The 500,000 ETH that had been frozen, when an alleged "novice" user accidentally deleted code in the Parity wallet rendering all Parity multi-signature wallets unusable, remain inaccessible. In current Ethereum market price, these funds equal to more than USD 280 million.
As JustCryptoNews.com has reported, on November 7, the issue concerns the second most popular Ethereum wallet, Parity. A crucial part of the software has been exploited -although by accident- rendering half a million of Ether stored in multi-signature wallets unusable.
What Multi-Signature Wallets Are
A multi-signature wallet is a smart contract designed to manage cryptocurrencies and crypto assets by multiple wallet owners. This kind of wallet has more features than ordinary wallets. For instance, it allows users to set daily withdrawal limits, vote for withdrawals, and vote for ownership changes. As a result, a multi-signature wallet offers enhanced security. If one the account of a wallet owner is compromised, owners retain control of their money.
Due to their security features, multi-signature wallets usually contain a lot of funds and are used by startups, ICOs or large organizations to prevent members or employees from stealing funds.
How The Hack Happened
Parity Technologies explained the circumstances of the exploit, saying that there was a bug in their code which allowed a user to "turn the Parity Wallet library contract into a regular multi-sig wallet and become an owner of it by calling the initWallet function." That bug was triggered on November 6, and "subsequently a user suicided the library-turned-into-wallet, wiping out the library code which in turn rendered all multi-sig contracts unusable."

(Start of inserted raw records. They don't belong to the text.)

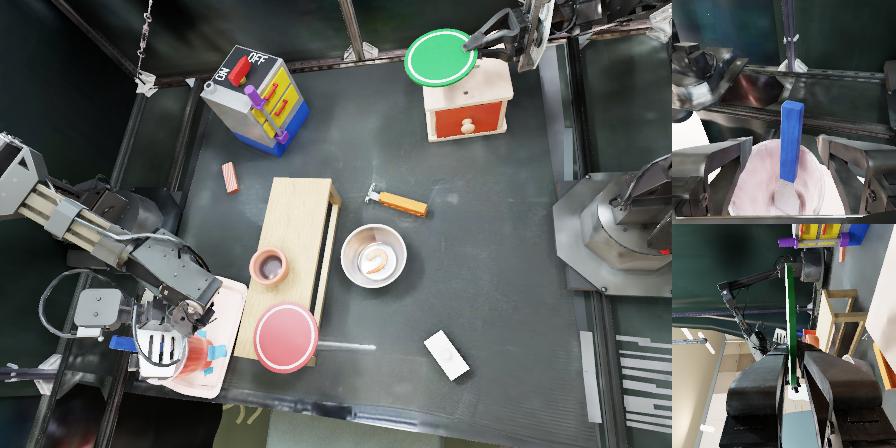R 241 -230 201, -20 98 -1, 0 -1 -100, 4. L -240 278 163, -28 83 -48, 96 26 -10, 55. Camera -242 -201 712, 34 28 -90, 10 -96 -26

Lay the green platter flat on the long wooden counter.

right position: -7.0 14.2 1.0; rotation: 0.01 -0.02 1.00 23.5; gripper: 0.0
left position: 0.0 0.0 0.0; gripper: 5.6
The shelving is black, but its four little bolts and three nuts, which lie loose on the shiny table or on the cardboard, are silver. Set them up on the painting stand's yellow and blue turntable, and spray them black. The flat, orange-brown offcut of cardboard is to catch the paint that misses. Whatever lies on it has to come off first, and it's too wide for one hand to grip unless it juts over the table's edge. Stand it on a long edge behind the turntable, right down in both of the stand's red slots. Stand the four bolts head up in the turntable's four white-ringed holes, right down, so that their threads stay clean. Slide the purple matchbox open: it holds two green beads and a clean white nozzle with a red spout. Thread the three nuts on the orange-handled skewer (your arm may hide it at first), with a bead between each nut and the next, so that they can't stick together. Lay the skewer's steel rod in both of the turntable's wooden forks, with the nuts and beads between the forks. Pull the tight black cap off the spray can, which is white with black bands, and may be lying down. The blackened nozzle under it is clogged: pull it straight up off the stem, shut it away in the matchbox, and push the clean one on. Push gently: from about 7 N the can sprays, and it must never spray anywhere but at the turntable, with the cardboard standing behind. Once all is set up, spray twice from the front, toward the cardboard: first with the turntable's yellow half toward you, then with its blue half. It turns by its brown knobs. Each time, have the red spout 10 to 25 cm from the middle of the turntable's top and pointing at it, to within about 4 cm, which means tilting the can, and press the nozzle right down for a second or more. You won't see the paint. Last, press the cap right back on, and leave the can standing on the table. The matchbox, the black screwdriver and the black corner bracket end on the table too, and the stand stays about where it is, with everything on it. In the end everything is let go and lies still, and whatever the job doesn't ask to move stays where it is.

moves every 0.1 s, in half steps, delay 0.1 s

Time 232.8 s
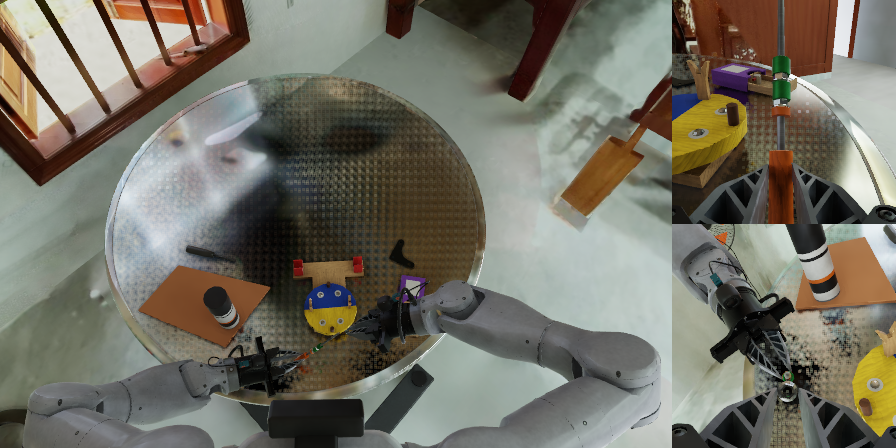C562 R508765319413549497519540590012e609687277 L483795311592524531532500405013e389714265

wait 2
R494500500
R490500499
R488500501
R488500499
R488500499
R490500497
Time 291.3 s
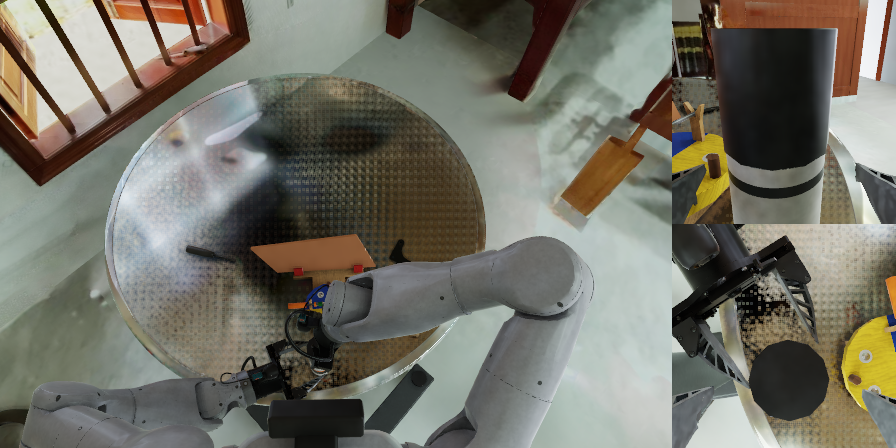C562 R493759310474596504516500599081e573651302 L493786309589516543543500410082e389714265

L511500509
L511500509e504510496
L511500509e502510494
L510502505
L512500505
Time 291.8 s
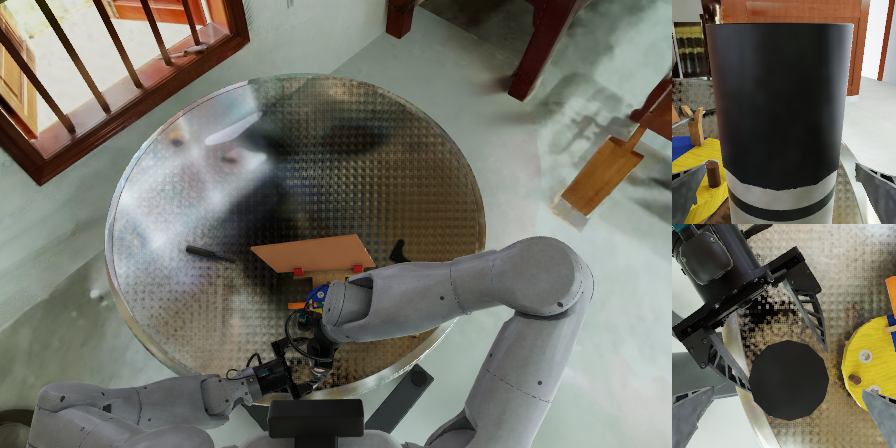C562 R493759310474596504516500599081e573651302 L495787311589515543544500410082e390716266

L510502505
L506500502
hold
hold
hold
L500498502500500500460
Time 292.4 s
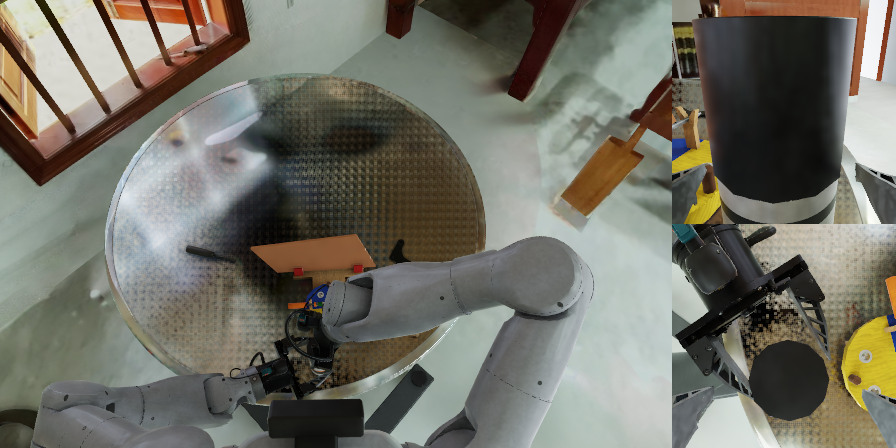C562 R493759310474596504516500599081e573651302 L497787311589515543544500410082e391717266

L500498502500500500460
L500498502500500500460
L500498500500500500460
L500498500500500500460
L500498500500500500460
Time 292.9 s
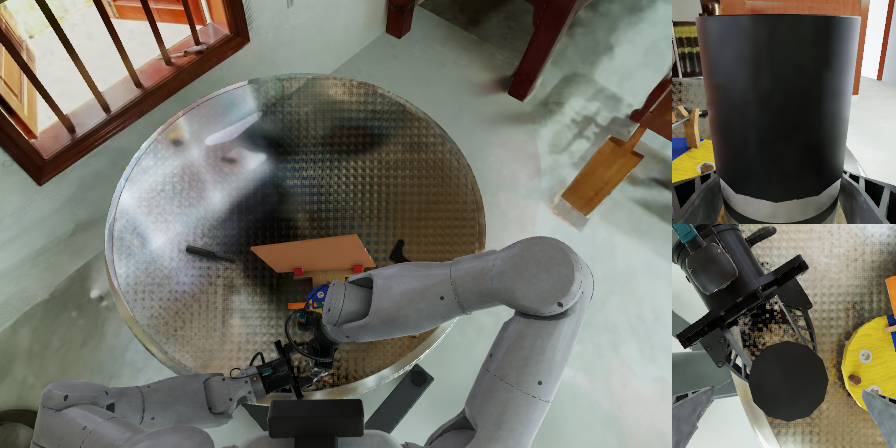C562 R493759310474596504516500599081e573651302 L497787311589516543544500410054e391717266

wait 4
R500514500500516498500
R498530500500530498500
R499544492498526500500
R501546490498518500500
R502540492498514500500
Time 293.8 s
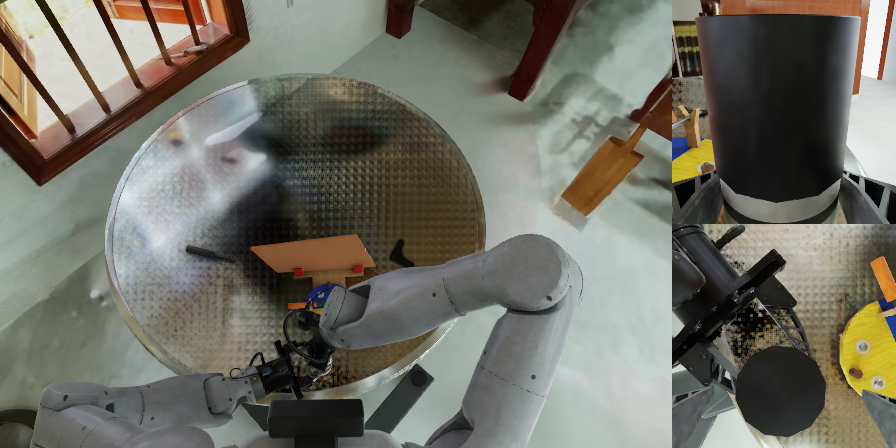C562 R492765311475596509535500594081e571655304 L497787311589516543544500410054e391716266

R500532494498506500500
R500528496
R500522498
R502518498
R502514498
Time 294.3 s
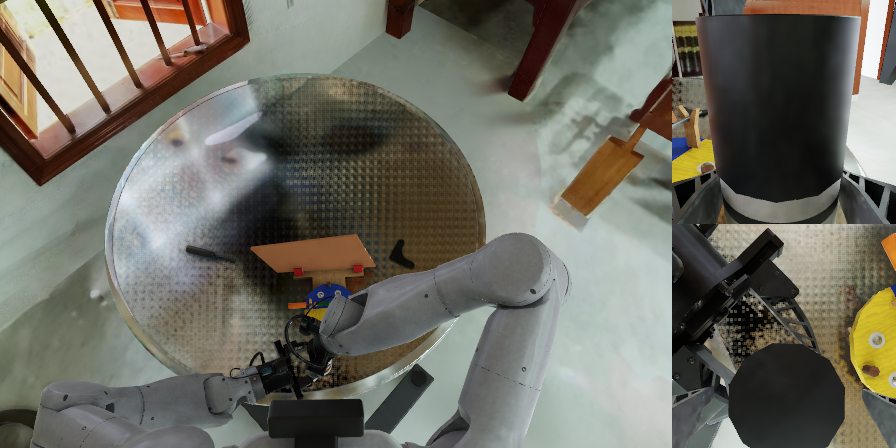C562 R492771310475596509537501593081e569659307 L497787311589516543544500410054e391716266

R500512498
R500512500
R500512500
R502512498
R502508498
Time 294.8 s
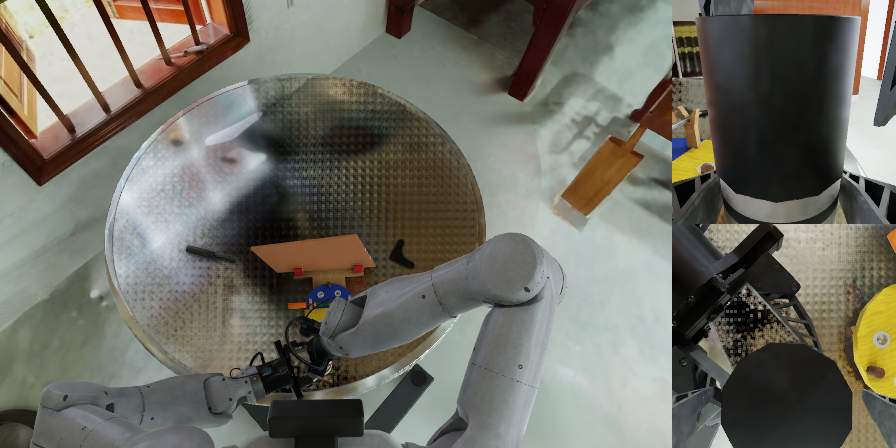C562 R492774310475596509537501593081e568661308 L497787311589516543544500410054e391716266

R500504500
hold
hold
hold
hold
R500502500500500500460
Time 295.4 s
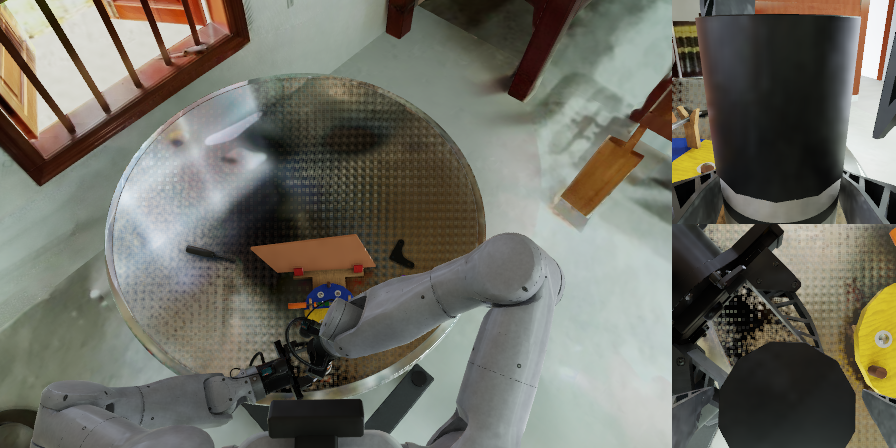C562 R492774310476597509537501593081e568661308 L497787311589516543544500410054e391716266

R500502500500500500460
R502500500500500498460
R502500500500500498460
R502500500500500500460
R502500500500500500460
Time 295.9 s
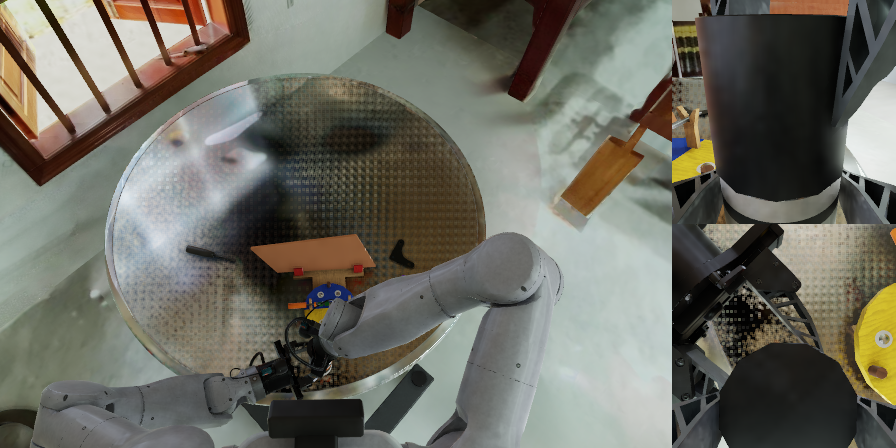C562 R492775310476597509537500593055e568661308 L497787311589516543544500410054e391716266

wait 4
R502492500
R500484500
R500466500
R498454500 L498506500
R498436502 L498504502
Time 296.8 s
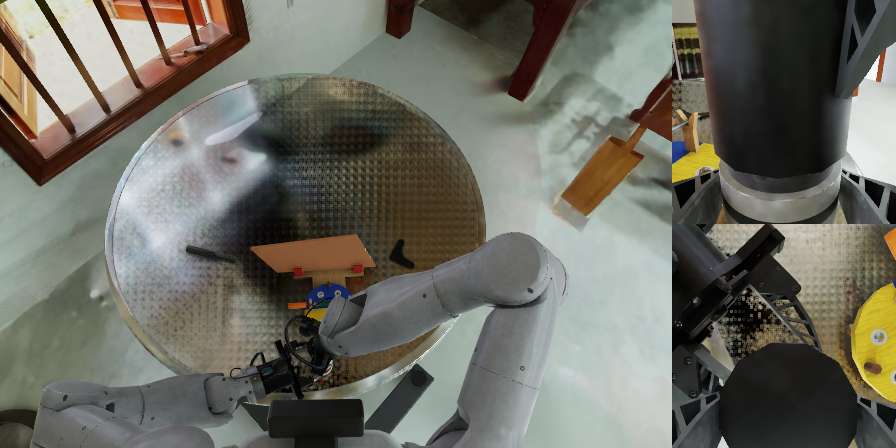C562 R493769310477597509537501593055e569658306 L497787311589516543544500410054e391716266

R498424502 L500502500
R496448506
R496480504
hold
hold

The vulnerability has affected all Parity multi-signature wallets launched after July 20, 2017. On that day, Parity had been updated to close a previously discovered bug that enabled hackers to steal over $30 million of Ether from wallets.
Accident or a Hack?
A GitHub user, called devops199, took responsibility for the new exploit stressing that it was by accident. Posting on the Github issue about parity hack, the user explained he was trying random commands that managed to kill multi-sig wallets which he was not the owner. He made himself owner of the library contract (a vital piece of code, as Parity explained above) and then executed a ‘kill’ function that deleted it. As a result, all multi-sig wallets were frozen. Nevertheless, it is yet not clear that the user was not malicious.
At the moment of writing, more than 500 wallets have been reported to be affected, but their balance is unknown.
The Funds Are There - But How They Will Be Recovered?
The funds inside these multi-sig wallets are untouched, but at the same time they are inaccessible. And it seems improbable that a solution will be found soon.
On a recent update, Parity Technologies said that its developers are working full-time on the issue:
On the linked announcment, the company points out that "it is too early to decide on a fixed solution" but mentions a solution devised earlier by Ethereum's Vitalik Buterin (EIP156). According to Parity Tech that Buterin's method "has been discussed for a significant time and has drawn support from various directions in the community". As expected, Parity states that:
"The team is working on a broadly accepted solution that will unblock the funds."
But the reality is that a solution has not been published yet.
Parity has also issued a statement warning users not to create multi-signature wallets:
"We are advising users not to deploy any further multi-sig wallets until the issue has been resolved , and to not send any ether to wallets that have been deployed and are in use already. "
Hard Fork or Not?
At the same time, a lot of speculation is going on as to whether a hard fork is required or not to fix the problem. Some have suggested that a hard fork is indeed the only way to fix the problem. This is because Ethereum smart contracts are immutable and there is no provision to recreate code.
Martin Holst Swende, head of security for the Ethereum Foundation, confirmed that a hard fork of the Ethereum blockchain is required. He sait that there is “no way to recreate the code without a hard fork” and emphasized that “any solution which makes the locked funds accessible requires a hard fork."
However, the community seems divided on the issue as a lot of users are opposing yet another hard fork.
Parity Reputation Damaged
The reputation of Parity suffered a lot from the new exploit. It had only been six months since the last hack in July, and the new exploit is even more severe than the last one. Add to that the fact that the exploit was made possible due to yet another "issue" on the library contract (Parity's own code) and you get the picture.
Let's hope it will all end soon and Parity will emerge stronger than before.